人の辛い話を聞いても、責任を持てないことがある。
「こんなに酷いことをされた」
という内容を聞いて
「辛かったね」
と相手の気持ちを考えることはできる。
だが
「その人は酷い人だ!」
とは言えない。責任が持てない。
辛い気持ちになれば、人は誰でも相手が悪く思える。
だがやられたのが自分ではない限り、その人が悪いのかどうかまでは判断し兼ねる。
少なくとも、その人からはそう思えたのだ。
だからわかるのは「この人が辛かったのだろうな」ということだけ。
「お前の考え方は間違ってる!普通はこうするのが正しい!常識はこうなのだ!」
ある友人は、母親に常にこんな酷いことを言われたという。
「お前はおかしい!普通じゃない!」
友人は普通にしているつもりなのに、何がおかしいのかわからず、批難されていつも傷ついた。
そんなことは決められない。
自分から見てどうかというだけ。
「おかしい!」
と思うのは「嫌だ」ということ。
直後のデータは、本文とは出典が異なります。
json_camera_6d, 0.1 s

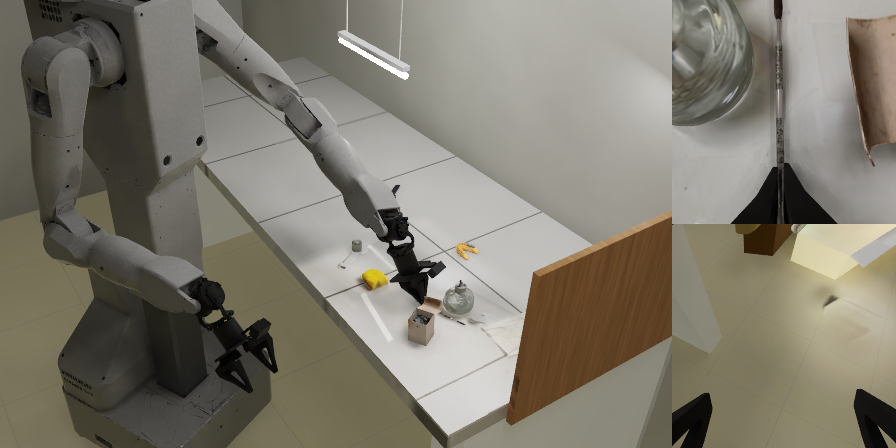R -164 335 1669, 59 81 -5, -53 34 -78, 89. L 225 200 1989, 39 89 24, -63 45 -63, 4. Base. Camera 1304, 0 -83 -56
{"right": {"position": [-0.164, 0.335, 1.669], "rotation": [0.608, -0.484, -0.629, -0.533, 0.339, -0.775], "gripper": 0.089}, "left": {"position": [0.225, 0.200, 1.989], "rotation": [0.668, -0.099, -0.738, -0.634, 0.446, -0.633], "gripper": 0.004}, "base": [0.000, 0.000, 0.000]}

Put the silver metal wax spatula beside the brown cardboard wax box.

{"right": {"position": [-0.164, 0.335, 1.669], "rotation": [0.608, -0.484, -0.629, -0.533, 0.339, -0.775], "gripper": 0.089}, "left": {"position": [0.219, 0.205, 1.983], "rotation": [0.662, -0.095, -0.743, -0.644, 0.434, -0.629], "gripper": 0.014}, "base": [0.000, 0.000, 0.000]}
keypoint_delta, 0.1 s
嫌悪しているということだ。
「お前が嫌いだ」
と言えばいい。子供は必死になって何かを直さなくてはと思うのだから。
人の話を聞いていても、実際に体験していないし、見てもいない。
知らない争いの正否を判定して、後から責任を求められても困る。
そして責任は持てない。
どちらが悪いか判定してもらうことが大切なのなら、他に行けばいいのだ。
正しくなっても悲しい気持ちや辛い気持ちはわからない。
逆に、「悲しい気持ち」に共感してくれる人の方がいない。
自分の辛い気持ちを感じて、自分のために泣いてくれる人の方がなかなかいない。
社会的にどっちが正しいかは、話を聞けばまず誰もが答えは同じだろう。
誰に聞かせても返答に変わりはないだろう。
ただ、話を聞いた人が社会的判定をすることは容易だが、その話を聞いて自分の気持ちを感じ、共感してくれるかはわからない。
一緒になって「酷いね!」「許せない!」と怒ることはできるだろう。
それは簡単すぎて、社会的理想に従いたい系の人ならば誰でもすぐにやってくれる。
だが、その時の「自分の状態」を想像し、話している自分の様子を見て「辛かったね」と気持ちをわかってくれる人はなかなかいないのだ。
他人の話に善悪の判断などつけられない。
本人が辛かったから相手が悪かどうかはわからない。
相手側の事情がわからないのだから。
何があってもこれこれでなくてはならない!
と軍隊のようなことを言い出したら、ちょっとおかしい人だ。
気持ちが言えない、自覚していない人の中には、善悪の判定をしてもらいたがっている人がいる。
相手を批難してくれれば、気が済むと勘違いしている人がいる。
だが言いたいのはそこではない。
辛かった。悲しかった。惨めだった。寂しかった。
自分の気持ちが言えない人に、やたら同意して正義漢ぶるのは危険だ。
自分が責任を持つことになるからだ。
そんな責任を持たない方がいい。
だから、目の前の相手の心配くらいしか人にはできないのだ。